The Rarity of the Shared SEO Experiment

I’ve heard from a number of superstar SEOs that experimentation is the cornerstone of successful search engine marketing. Considering the competitive nature of this field, the results of such testing are often held close to the vest. It’s not everyday that you get to see a search marketer’s detailed testing process and findings laid out for the masses. But that’s just what Matt Ridout did earlier this week.

On the SEOUnique Blog, Matt shared a little experiment with us. Using a test site that has apparently been around for at least three months, he says he:

  • Optimized the Meta data.
  • Included keywords and phrases within the page content.
  • And optimized the images (presumably addressing the ALT text, file name and surrounding text).
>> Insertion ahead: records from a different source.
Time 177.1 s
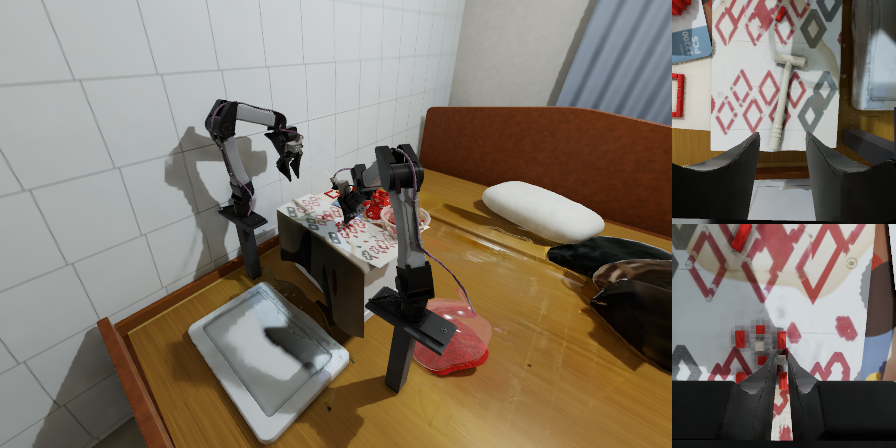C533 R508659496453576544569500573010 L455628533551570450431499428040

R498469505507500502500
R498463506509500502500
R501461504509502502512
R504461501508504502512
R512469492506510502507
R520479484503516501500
After improving those three basic SEO issues, Matt sat back and watched his rankings dance. He recorded the SERP positions of his keywords before making the changes and then once a week for six weeks. He then plotted his findings on nifty graphs and proceeded to share them with everyone interested — like me and (at the moment) 47 other impressed Sphinn members.

(As an aside, if people are wondering what kind of content is really worth our Sphinns, in my opinion, this is it.)

Let me quickly outline his findings as the experienced search marketers reading this are probably already aware of what goes down.

  • During the first two weeks, there was a gradual increase in rankings for most keywords.
  • The third week of the experiment brought a dramatic rankings drop for 85 percent of the keywords.
  • By the fourth week, 70 percent of the keywords did a 180, surpassing their baseline rankings.
  • There was little movement in rankings during the final two weeks of the experiment.

(Another aside. The graphs were a bit confusing to me until I realized, thanks to commenter John Spickler, that a drop in rankings is visualized as an upswing on the graph and a rise in rankings appears to be a dip in the graph. Makes sense considering high rankings are represented by low-value numbers, like the number one.) [He should have plotted them as negative numbers so he didn’t confuse me people. –Susan]

I’ve never conducted an SEO experiment myself so I was delighted to come across a study like Matt’s. In the time that I’ve become a student of the industry, I’ve seen few case studies. Conferences are always good for a couple, but other than that, I continue to collect my industry knowledge from the news, vague secondhand accounts and the occasional example of an outlier that has dropped off the face of the SERPs. I can understand why the Colonel keeps his secret recipe secret, but I often wish that wasn’t the case in the search world.

Imagine if this cryptic attitude was the norm in the realm of science. Think of all the findings that no one would know about. Even scarier, think of all the developments that would have never happened (shoulders of giants and all)! How far could the industry have advanced by now if openness didn’t put someone at a disadvantage?

Am I naïve? Is my science comparison completely off base? Is secrecy the real reason I don’t see more case studies? Where do you go to get your information?. If you know where to find case studies or where an Internet marketer is giving it all away, I’m all ears.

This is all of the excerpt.